Back to the 2020 Comments

It would be hypothetical history to imagine what the comments section of any of those 1920 Times stories would’ve looked like. There wasn’t the near-instant gratification of anonymous posting back then. There wasn’t the fun veneer of social media covering up its undeniable horrors. There wasn’t social media at all. People’s mistakes haunted them in a different way back then. Still, though, you almost have to imagine that the hypothetical 1920 comments section wouldn’t look so different from 2020’s.

Most of the 1,622 comments posted in 2020 fall into one of two camps: anti-Mimi or anti-Jimmy. Both kids are wrong, they say, but here’s who I think is more wrong, and here’s why. 

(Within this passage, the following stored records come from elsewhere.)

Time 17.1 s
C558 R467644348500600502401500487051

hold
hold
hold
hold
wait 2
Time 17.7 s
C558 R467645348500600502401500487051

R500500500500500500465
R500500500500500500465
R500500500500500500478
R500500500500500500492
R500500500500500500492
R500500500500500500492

  • “Ms. Groves and her family keep claiming that her life is ruined, but it’s not. She’s white and her family is well off. She will be fine.”
  • “His actions, in contrast to hers, were intentionally cruel and calculating to inflict maximum damage. He is not a role model; he’s a bully, plain and simple.”
  • “I don’t feel any pity for her whatsoever. At 15, in her learning and living environment, she knew darn well what this word meant, and why it shouldn’t be used.”
  • “I guess I’m the only one bothered by the fact that Galligan purposely waited for years to release this video, with the express purpose of destroying her college chances. This goes far beyond wanting to ‘educate’ her—this is vindictive and chilling behavior.”
  • “She perpetuated a hostile environment by using that word—she should pay the consequences. Yes, we’re all ‘cancellable’ to some extent—does that mean accountability shouldn’t be happening at all?”
  • “I’m struck by the self righteousness of Mr. Galligan, now enrolled at a Christian school in California.  Remind me—did Jesus have anything to say about mercy and forgiveness?”

The Times story as it’s written reduces the problem from systemic to individual. It prompts the reader to ask, “Should he have done this, and was this fair to her?” That prompting glosses over the underlying issues and the failure of the system to address those issues across the years. It avoids talking about the true impact of racism in schools. Racism in schools diminishes the learning of all students, including white students.

Strictly speaking, every single one of these commenters is valid. They’re being honest. They’re saying what they believe to be true. They’re representing their thoughts on the matter, based on their life’s experience up to the very point of clicking the “submit” button. There’s nothing wrong with that. However, there’s also nothing particularly right.  

How will this story read in one hundred years? Maybe a mixture of shocking and utterly predictable. After all, how does the school dance story read now?

How will these comments read in one hundred years? Who knows?! But we’re thinking they might look like a collection of arguments written by stubborn individuals firmly entrenched in their ways—thoughtful, smart individuals willing to address important issues, sure, yet ultimately unwilling to budge, unwilling to listen, and unwilling to step back and think big. 

We’re pro-budging. We’re pro-listening. And we’re pro-big-picture-thinking. There’s being on the right side of history, and then there’s actually trying your damnedest to do something. We’ve worked with Loudoun County Public Schools. That work—their work—is much more than this or any other individual story.